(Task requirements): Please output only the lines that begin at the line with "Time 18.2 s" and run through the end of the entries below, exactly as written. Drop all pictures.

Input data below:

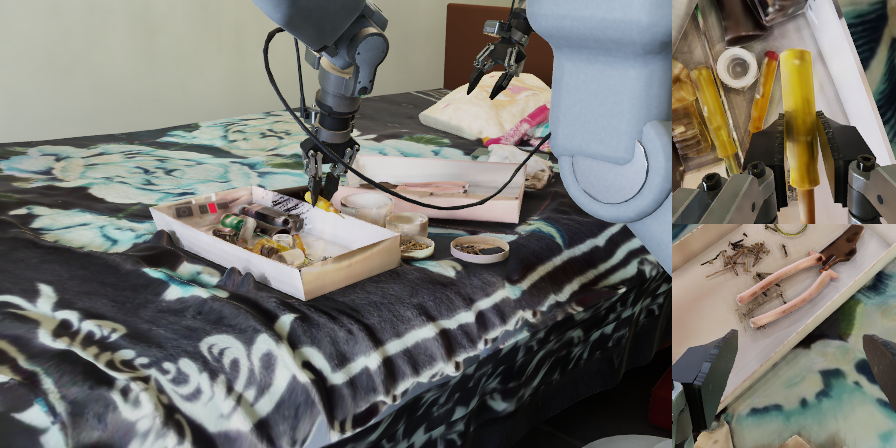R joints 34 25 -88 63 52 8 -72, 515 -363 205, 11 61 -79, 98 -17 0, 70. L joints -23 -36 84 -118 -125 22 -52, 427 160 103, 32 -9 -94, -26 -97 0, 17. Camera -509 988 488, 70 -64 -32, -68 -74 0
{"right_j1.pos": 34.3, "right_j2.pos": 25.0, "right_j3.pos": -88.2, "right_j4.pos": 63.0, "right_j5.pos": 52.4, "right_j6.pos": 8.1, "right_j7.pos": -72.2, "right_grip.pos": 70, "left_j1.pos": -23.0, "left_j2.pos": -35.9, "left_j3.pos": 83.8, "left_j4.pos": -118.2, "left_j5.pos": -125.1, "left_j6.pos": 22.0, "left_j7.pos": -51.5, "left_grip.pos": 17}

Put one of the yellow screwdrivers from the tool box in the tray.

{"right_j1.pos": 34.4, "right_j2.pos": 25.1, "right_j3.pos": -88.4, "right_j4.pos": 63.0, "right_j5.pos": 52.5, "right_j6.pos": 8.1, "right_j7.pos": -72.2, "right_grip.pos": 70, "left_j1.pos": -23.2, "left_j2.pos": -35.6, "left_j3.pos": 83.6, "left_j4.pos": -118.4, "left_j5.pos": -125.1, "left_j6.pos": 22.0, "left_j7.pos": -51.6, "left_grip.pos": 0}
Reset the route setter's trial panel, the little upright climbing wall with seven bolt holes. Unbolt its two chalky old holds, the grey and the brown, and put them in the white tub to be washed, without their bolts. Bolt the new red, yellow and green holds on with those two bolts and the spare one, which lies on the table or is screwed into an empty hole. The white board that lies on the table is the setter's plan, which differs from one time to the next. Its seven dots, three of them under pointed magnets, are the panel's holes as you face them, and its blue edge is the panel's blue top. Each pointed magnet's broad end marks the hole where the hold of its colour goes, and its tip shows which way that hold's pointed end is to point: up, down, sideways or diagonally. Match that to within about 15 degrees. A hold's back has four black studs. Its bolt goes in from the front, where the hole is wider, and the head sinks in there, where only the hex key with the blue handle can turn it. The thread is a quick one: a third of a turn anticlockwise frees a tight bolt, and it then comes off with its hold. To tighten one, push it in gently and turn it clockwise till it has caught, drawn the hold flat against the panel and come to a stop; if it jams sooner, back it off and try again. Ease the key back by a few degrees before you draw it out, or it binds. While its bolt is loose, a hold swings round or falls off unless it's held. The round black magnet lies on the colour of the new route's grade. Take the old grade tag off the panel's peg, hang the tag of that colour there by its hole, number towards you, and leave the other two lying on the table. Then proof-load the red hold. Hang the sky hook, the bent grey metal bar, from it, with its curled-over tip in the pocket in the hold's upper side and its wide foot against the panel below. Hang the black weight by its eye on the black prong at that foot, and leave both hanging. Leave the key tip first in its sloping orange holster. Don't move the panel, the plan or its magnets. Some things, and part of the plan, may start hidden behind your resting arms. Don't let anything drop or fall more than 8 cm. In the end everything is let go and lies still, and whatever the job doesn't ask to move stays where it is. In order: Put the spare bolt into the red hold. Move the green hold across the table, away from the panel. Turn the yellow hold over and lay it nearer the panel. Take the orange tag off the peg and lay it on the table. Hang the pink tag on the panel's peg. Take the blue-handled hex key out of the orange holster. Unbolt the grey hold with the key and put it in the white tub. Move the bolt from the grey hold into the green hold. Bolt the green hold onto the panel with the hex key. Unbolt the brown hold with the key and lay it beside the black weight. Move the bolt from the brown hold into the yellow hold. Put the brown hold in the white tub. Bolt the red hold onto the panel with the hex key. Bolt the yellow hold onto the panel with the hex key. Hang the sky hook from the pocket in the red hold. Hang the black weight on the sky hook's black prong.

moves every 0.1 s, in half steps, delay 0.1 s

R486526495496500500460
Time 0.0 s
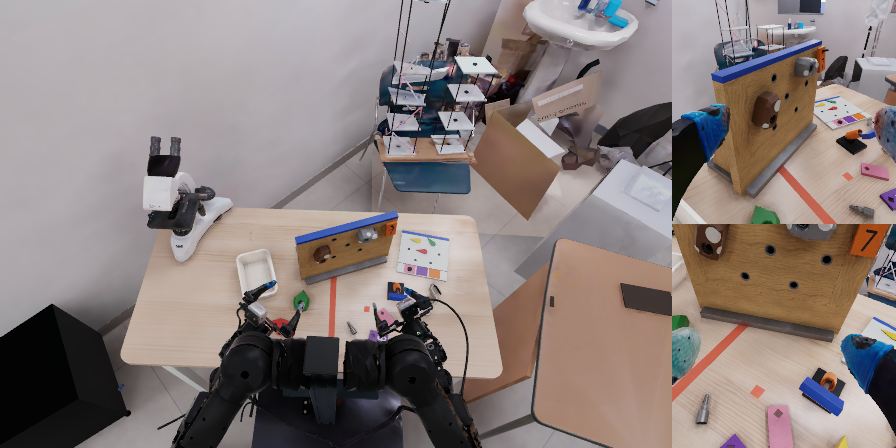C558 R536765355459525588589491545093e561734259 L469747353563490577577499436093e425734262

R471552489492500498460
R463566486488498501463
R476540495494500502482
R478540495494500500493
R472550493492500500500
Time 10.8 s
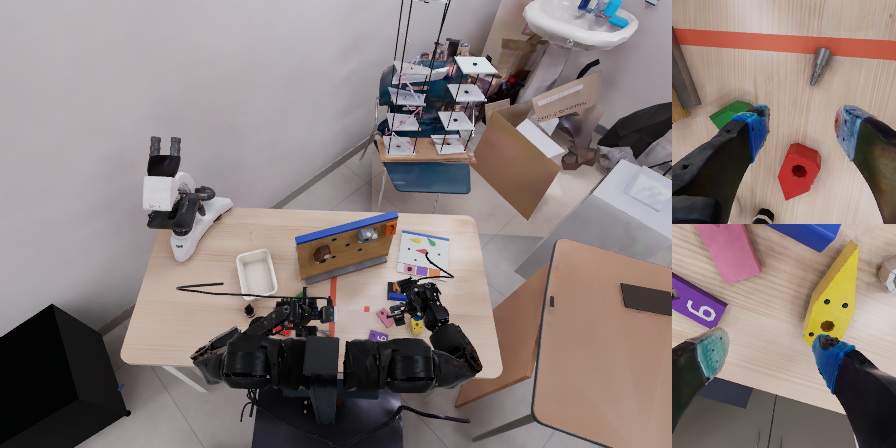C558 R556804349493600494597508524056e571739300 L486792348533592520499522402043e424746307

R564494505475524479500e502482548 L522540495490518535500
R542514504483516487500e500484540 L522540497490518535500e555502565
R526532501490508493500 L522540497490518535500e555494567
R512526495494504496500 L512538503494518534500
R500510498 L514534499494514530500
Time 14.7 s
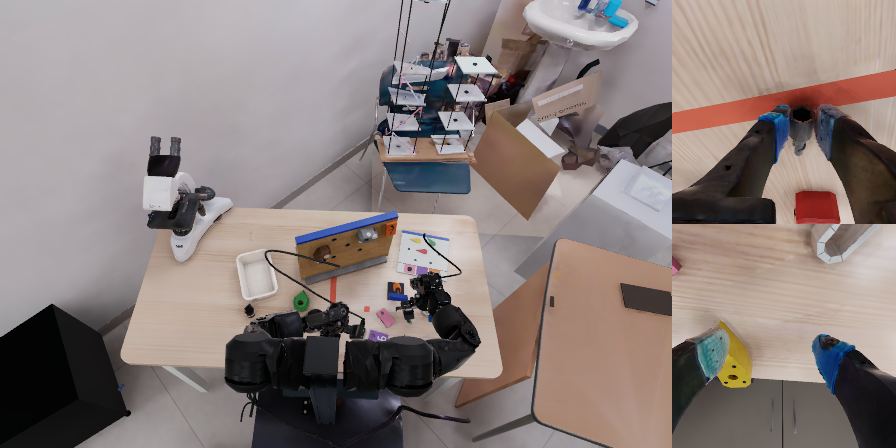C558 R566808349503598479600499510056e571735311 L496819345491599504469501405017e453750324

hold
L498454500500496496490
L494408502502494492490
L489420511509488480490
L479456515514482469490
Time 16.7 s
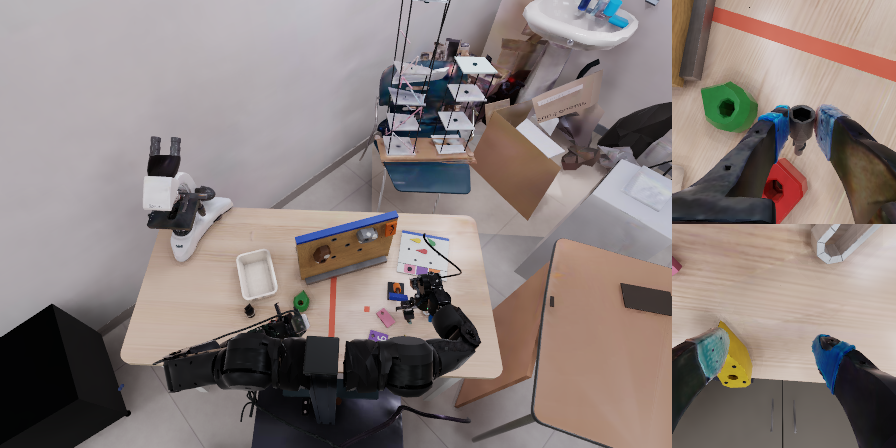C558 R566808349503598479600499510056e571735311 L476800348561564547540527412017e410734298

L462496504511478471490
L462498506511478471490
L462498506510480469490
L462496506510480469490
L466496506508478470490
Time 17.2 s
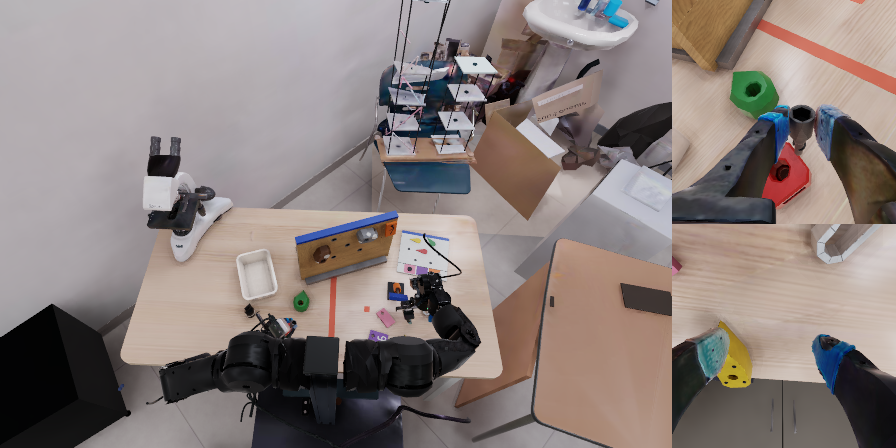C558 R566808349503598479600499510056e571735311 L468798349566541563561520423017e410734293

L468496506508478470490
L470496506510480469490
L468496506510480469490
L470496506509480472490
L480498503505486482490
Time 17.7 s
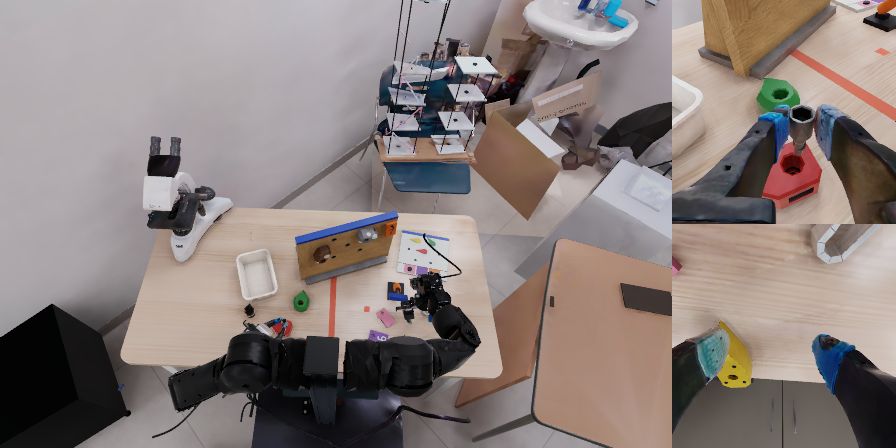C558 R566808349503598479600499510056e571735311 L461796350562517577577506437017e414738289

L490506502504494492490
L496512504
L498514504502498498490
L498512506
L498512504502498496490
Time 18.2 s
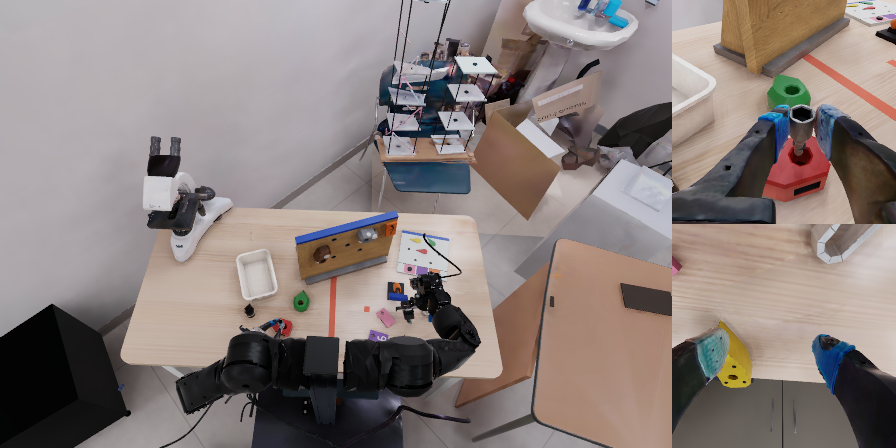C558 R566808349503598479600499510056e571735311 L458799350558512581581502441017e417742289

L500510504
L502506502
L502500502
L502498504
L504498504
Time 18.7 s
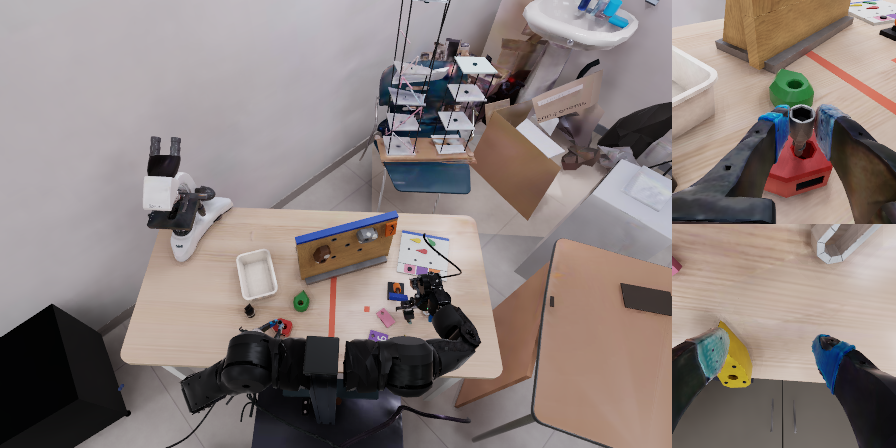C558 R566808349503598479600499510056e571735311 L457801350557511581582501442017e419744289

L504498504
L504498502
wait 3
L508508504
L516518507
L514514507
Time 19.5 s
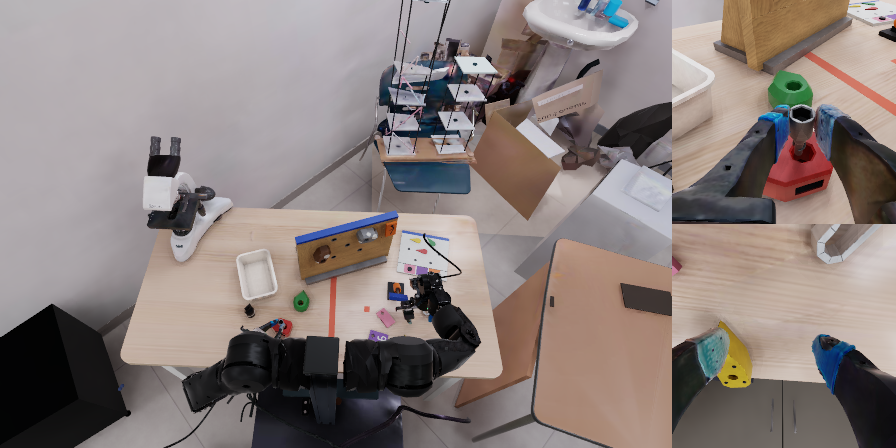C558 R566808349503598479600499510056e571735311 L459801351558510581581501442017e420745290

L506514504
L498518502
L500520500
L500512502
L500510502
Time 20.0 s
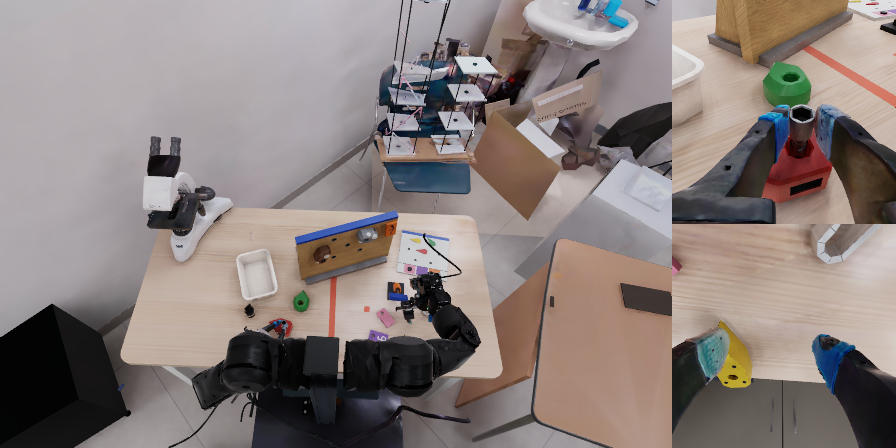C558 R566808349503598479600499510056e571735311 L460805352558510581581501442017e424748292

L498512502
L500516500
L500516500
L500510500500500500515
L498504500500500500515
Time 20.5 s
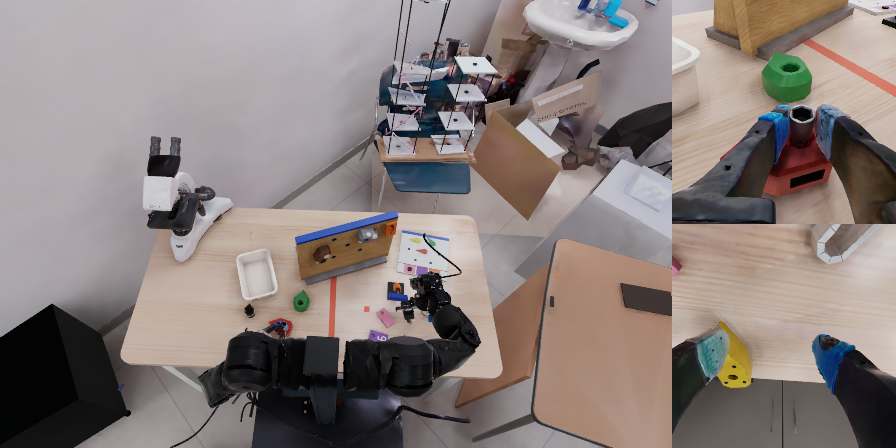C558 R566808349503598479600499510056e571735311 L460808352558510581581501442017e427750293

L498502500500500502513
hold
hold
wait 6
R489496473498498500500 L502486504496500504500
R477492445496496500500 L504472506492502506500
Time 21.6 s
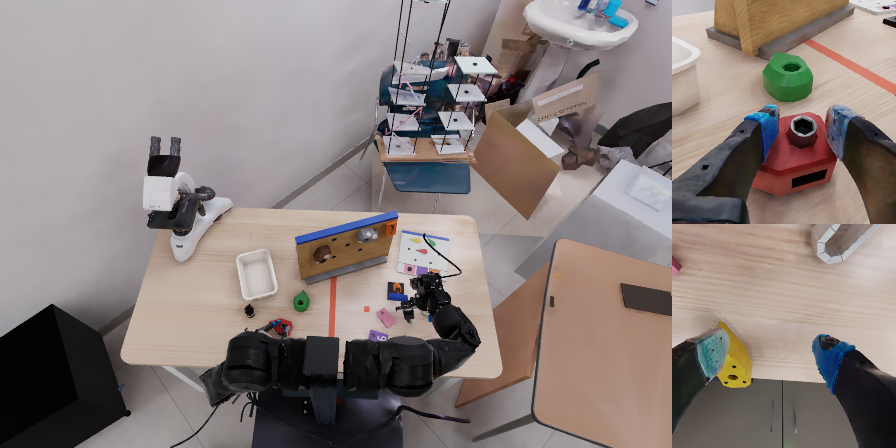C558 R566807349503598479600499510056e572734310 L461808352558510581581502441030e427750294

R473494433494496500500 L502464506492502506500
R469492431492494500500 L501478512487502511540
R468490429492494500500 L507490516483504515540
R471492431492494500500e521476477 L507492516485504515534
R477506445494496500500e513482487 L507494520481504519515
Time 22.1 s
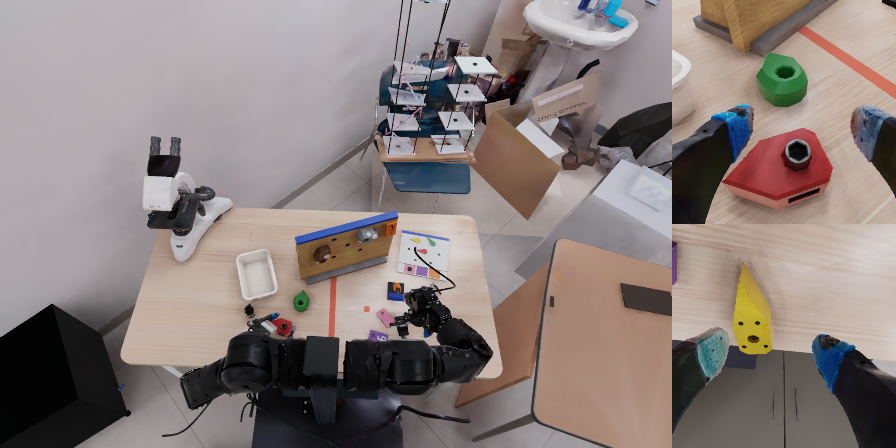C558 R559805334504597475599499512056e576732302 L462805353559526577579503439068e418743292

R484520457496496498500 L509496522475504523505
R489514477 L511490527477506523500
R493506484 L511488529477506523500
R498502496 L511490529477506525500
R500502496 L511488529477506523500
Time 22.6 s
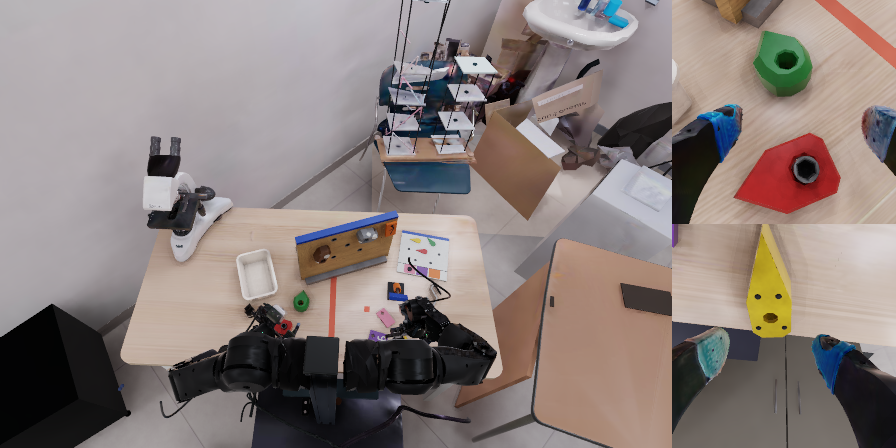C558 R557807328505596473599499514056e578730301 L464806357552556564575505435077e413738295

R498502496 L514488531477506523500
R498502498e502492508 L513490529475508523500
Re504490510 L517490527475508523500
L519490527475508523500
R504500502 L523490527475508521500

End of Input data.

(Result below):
Time 18.2 s
C558 R566808349503598479600499510056e571735311 L458799350558512581581502441017e417742289

L500510504
L502506502
L502500502
L502498504
L504498504
Time 18.7 s
C558 R566808349503598479600499510056e571735311 L457801350557511581582501442017e419744289

L504498504
L504498502
wait 3
L508508504
L516518507
L514514507
Time 19.5 s
C558 R566808349503598479600499510056e571735311 L459801351558510581581501442017e420745290

L506514504
L498518502
L500520500
L500512502
L500510502
Time 20.0 s
C558 R566808349503598479600499510056e571735311 L460805352558510581581501442017e424748292

L498512502
L500516500
L500516500
L500510500500500500515
L498504500500500500515
Time 20.5 s
C558 R566808349503598479600499510056e571735311 L460808352558510581581501442017e427750293

L498502500500500502513
hold
hold
wait 6
R489496473498498500500 L502486504496500504500
R477492445496496500500 L504472506492502506500
Time 21.6 s
C558 R566807349503598479600499510056e572734310 L461808352558510581581502441030e427750294

R473494433494496500500 L502464506492502506500
R469492431492494500500 L501478512487502511540
R468490429492494500500 L507490516483504515540
R471492431492494500500e521476477 L507492516485504515534
R477506445494496500500e513482487 L507494520481504519515
Time 22.1 s
C558 R559805334504597475599499512056e576732302 L462805353559526577579503439068e418743292

R484520457496496498500 L509496522475504523505
R489514477 L511490527477506523500
R493506484 L511488529477506523500
R498502496 L511490529477506525500
R500502496 L511488529477506523500
Time 22.6 s
C558 R557807328505596473599499514056e578730301 L464806357552556564575505435077e413738295

R498502496 L514488531477506523500
R498502498e502492508 L513490529475508523500
Re504490510 L517490527475508523500
L519490527475508523500
R504500502 L523490527475508521500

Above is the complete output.